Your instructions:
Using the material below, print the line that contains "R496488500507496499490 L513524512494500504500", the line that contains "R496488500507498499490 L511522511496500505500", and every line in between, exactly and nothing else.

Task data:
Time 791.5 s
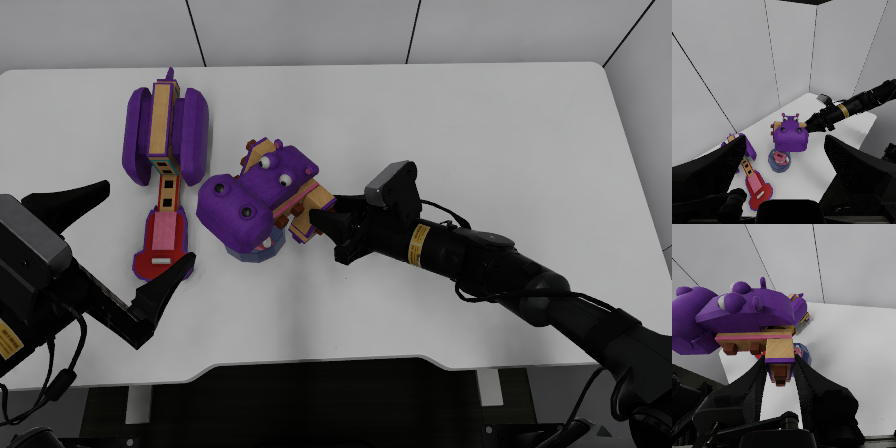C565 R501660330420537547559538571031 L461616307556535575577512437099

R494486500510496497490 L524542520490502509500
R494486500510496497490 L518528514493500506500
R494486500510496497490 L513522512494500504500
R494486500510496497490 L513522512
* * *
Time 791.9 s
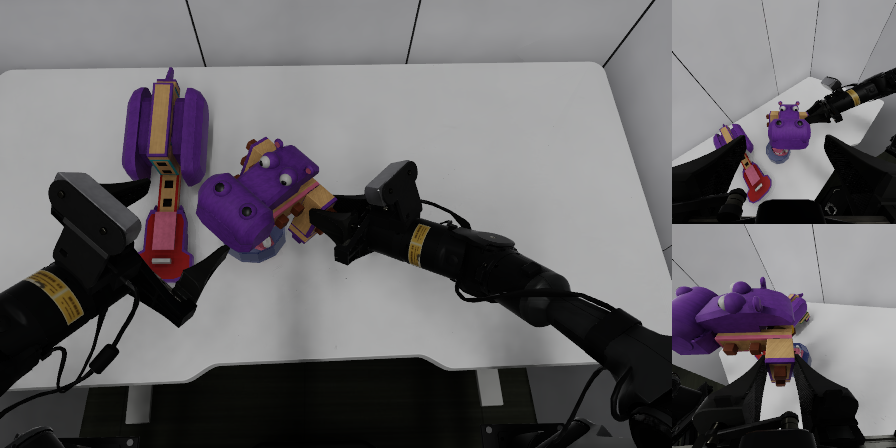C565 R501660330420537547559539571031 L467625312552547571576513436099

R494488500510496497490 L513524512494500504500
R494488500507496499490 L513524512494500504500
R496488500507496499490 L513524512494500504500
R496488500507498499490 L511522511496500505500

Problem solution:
R496488500507496499490 L513524512494500504500
R496488500507498499490 L511522511496500505500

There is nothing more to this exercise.